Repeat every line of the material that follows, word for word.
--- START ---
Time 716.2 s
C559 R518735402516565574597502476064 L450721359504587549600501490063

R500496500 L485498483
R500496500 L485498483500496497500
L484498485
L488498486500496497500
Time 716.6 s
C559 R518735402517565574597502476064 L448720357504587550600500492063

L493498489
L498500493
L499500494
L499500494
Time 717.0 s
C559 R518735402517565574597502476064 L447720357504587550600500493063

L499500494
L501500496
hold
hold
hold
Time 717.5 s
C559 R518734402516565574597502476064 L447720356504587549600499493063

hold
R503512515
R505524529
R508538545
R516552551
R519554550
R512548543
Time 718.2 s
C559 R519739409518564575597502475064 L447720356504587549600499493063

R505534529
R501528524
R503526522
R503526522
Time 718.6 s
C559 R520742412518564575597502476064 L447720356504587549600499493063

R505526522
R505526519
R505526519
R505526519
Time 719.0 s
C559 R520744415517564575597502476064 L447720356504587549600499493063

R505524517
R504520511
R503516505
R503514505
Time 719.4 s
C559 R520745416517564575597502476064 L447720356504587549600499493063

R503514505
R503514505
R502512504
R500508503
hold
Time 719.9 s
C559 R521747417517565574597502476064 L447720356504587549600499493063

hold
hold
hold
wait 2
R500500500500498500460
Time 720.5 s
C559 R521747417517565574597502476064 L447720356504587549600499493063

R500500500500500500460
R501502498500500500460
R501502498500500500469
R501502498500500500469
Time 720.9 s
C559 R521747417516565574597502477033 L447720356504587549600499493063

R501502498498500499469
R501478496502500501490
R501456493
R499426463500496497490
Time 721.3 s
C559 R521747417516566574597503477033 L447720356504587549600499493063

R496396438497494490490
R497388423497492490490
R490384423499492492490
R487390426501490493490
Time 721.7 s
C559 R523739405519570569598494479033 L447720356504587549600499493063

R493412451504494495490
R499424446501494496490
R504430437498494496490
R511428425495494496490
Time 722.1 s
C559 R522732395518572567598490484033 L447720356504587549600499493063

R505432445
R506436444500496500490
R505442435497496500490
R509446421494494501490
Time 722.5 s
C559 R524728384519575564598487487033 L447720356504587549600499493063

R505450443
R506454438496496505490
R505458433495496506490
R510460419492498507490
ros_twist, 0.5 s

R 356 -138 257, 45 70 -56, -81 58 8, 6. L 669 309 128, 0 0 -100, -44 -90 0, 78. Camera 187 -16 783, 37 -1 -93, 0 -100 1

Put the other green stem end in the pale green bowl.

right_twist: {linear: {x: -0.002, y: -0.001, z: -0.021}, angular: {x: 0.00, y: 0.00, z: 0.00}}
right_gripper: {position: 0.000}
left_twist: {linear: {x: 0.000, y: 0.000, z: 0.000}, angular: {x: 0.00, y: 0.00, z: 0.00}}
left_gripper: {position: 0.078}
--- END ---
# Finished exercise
Time 716.2 s
C559 R518735402516565574597502476064 L450721359504587549600501490063

R500496500 L485498483
R500496500 L485498483500496497500
L484498485
L488498486500496497500
Time 716.6 s
C559 R518735402517565574597502476064 L448720357504587550600500492063

L493498489
L498500493
L499500494
L499500494
Time 717.0 s
C559 R518735402517565574597502476064 L447720357504587550600500493063

L499500494
L501500496
hold
hold
hold
Time 717.5 s
C559 R518734402516565574597502476064 L447720356504587549600499493063

hold
R503512515
R505524529
R508538545
R516552551
R519554550
R512548543
Time 718.2 s
C559 R519739409518564575597502475064 L447720356504587549600499493063

R505534529
R501528524
R503526522
R503526522
Time 718.6 s
C559 R520742412518564575597502476064 L447720356504587549600499493063

R505526522
R505526519
R505526519
R505526519
Time 719.0 s
C559 R520744415517564575597502476064 L447720356504587549600499493063

R505524517
R504520511
R503516505
R503514505
Time 719.4 s
C559 R520745416517564575597502476064 L447720356504587549600499493063

R503514505
R503514505
R502512504
R500508503
hold
Time 719.9 s
C559 R521747417517565574597502476064 L447720356504587549600499493063

hold
hold
hold
wait 2
R500500500500498500460
Time 720.5 s
C559 R521747417517565574597502476064 L447720356504587549600499493063

R500500500500500500460
R501502498500500500460
R501502498500500500469
R501502498500500500469
Time 720.9 s
C559 R521747417516565574597502477033 L447720356504587549600499493063

R501502498498500499469
R501478496502500501490
R501456493
R499426463500496497490
Time 721.3 s
C559 R521747417516566574597503477033 L447720356504587549600499493063

R496396438497494490490
R497388423497492490490
R490384423499492492490
R487390426501490493490
Time 721.7 s
C559 R523739405519570569598494479033 L447720356504587549600499493063

R493412451504494495490
R499424446501494496490
R504430437498494496490
R511428425495494496490
Time 722.1 s
C559 R522732395518572567598490484033 L447720356504587549600499493063

R505432445
R506436444500496500490
R505442435497496500490
R509446421494494501490
Time 722.5 s
C559 R524728384519575564598487487033 L447720356504587549600499493063

R505450443
R506454438496496505490
R505458433495496506490
R510460419492498507490
ros_twist, 0.5 s

R 356 -138 257, 45 70 -56, -81 58 8, 6. L 669 309 128, 0 0 -100, -44 -90 0, 78. Camera 187 -16 783, 37 -1 -93, 0 -100 1

Put the other green stem end in the pale green bowl.

right_twist: {linear: {x: -0.002, y: -0.001, z: -0.021}, angular: {x: 0.00, y: 0.00, z: 0.00}}
right_gripper: {position: 0.000}
left_twist: {linear: {x: 0.000, y: 0.000, z: 0.000}, angular: {x: 0.00, y: 0.00, z: 0.00}}
left_gripper: {position: 0.078}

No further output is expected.